🧠 Daily Study Log [2025-06-28]
Today was a blend of competition modeling, CV theory reinforcement, and long-term dataset preparation.
I mainly focused on feature engineering in a tabular campaign dataset, studied core cross-validation strategies, and continued data wrangling for a renewable energy forecasting competition.

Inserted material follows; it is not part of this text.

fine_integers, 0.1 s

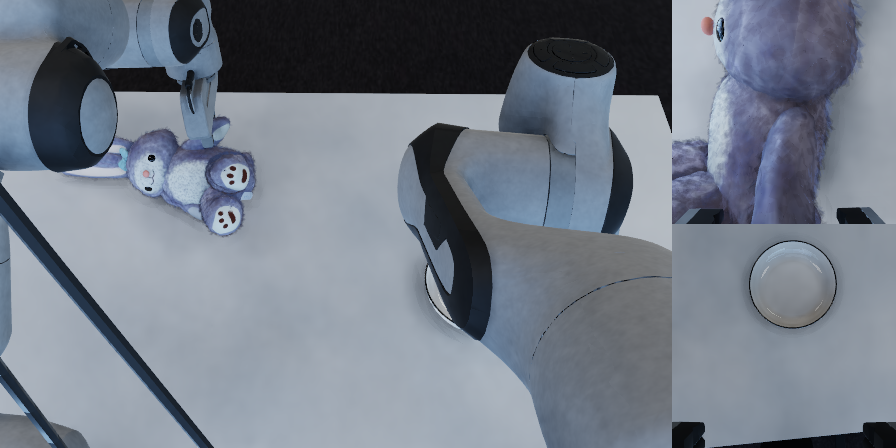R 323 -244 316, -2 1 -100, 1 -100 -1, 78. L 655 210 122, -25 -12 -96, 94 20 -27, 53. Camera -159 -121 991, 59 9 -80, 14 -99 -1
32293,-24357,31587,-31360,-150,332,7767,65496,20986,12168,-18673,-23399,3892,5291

📊 SCU_Competition — Final Optimization Phase

Focus: Maximizing AUC score on a marketing campaign acceptance prediction task
Model: LGBMClassifier with Optuna and RandomSearchCV tuning

Feature Strategy:

Carefully selected cluster-based features (from KMeans on income, spending, visits)
Simplified to top engineered features (purchase sum, wine ratio, web×campaign)

Ensemble Attempt:

Soft voting of top models (11, 9, 23)
Weighted voting (7:3 ratio) outperformed standard ensemble

✅ Takeaways

Found that over-complex stacking/SHAP filtering degraded generalization
Simpler + well-tuned models performed better, especially with clean features + clustering

🧪 CV Theory & Cross-Validation Review

Reviewed StratifiedKFold, GroupKFold, and TimeSeriesSplit
Ran multiple cross_val_score() tests with different seeds and splits
Analyzed gap between local CV AUC and Kaggle leaderboard AUC

✅ Reflections

Reinforced that Kaggle public set ≠ CV folds
CV is not about getting high score — it’s about stability and generalization

🔄 Data Collection — Renewable Energy Forecasting

Target: Predict energy generation per region and energy source
Data: 2019–2023, 5-year monthly generation data from KEPCO and KPX

Work:

Combined multiple Excel sources into unified tables
Processed generation amount, capacity, and aging factors
Structured final format: (region, source, month) → generation

✅ Progress

Cleaned and merged over 30+ CSVs
Grouped by region and source for time-series modeling readiness

🎯 Next Steps

SCU_Competition

Try meta-feature stacking from top model outputs
Build a KMeans cluster → acceptance rate encoding feature

CV Practice

Try nested CV and review model selection pitfalls
Visualize score variance across folds

Forecasting Competition

Add weather & calendar features
Test basic XGBRegressor time-series model

✅ TL;DR

📍 SCU: Cluster features + weighted voting boosted AUC
📍 CV: Refined understanding of validation strategy gaps
📍 Energy: Merged 5-year data — ready for modeling